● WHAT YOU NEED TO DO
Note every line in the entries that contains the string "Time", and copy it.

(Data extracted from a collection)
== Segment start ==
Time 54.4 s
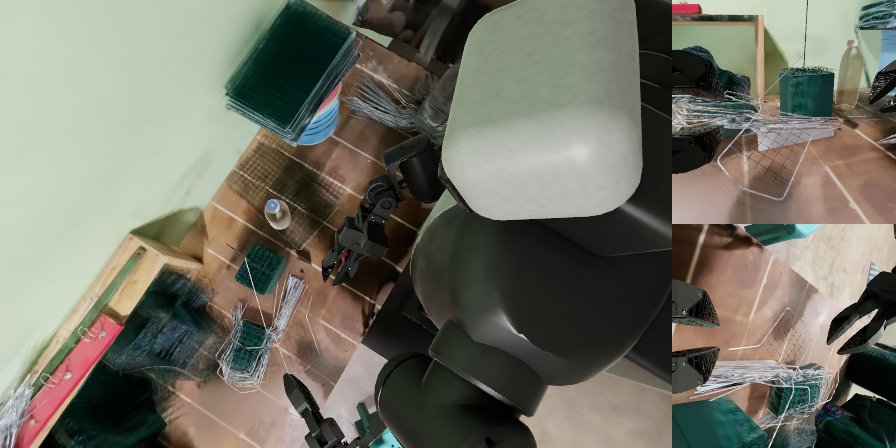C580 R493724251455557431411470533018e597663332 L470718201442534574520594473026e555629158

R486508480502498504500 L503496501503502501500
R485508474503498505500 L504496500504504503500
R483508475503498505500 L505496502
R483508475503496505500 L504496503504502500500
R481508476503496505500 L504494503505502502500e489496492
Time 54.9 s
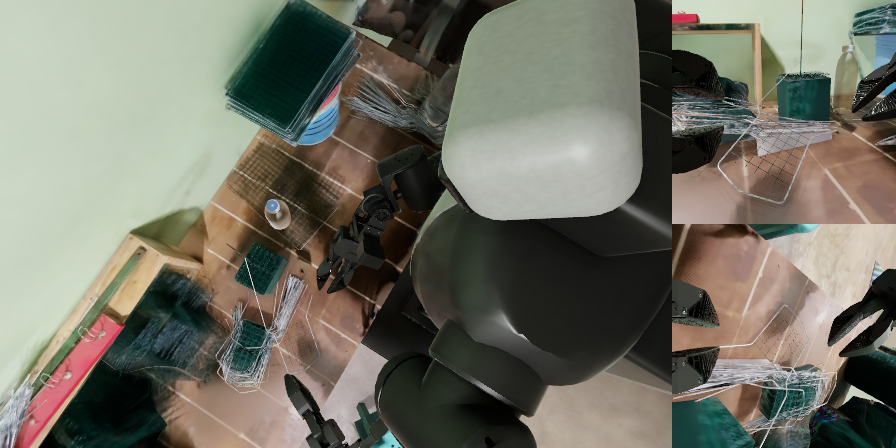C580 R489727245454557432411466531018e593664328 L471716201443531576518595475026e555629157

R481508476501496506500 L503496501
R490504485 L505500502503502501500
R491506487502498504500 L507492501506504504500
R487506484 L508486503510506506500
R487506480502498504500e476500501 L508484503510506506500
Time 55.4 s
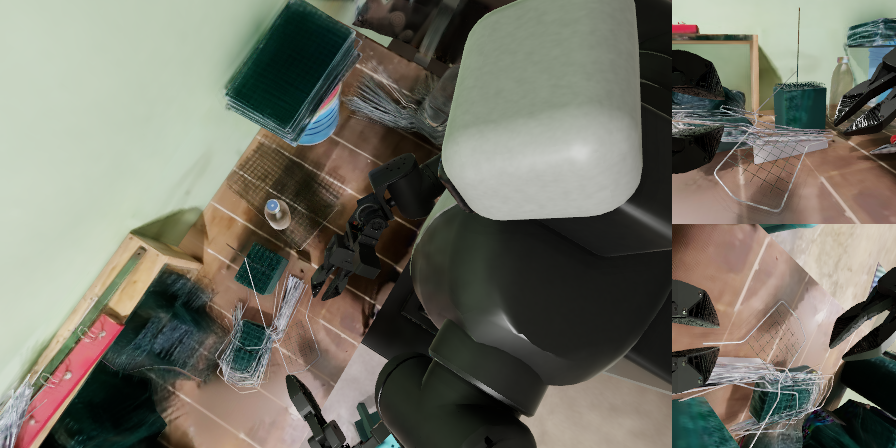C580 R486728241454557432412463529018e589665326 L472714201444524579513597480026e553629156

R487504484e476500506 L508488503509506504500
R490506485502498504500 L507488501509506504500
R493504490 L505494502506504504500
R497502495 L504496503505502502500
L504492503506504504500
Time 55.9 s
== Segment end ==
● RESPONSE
Time 54.4 s
Time 54.9 s
Time 55.4 s
Time 55.9 s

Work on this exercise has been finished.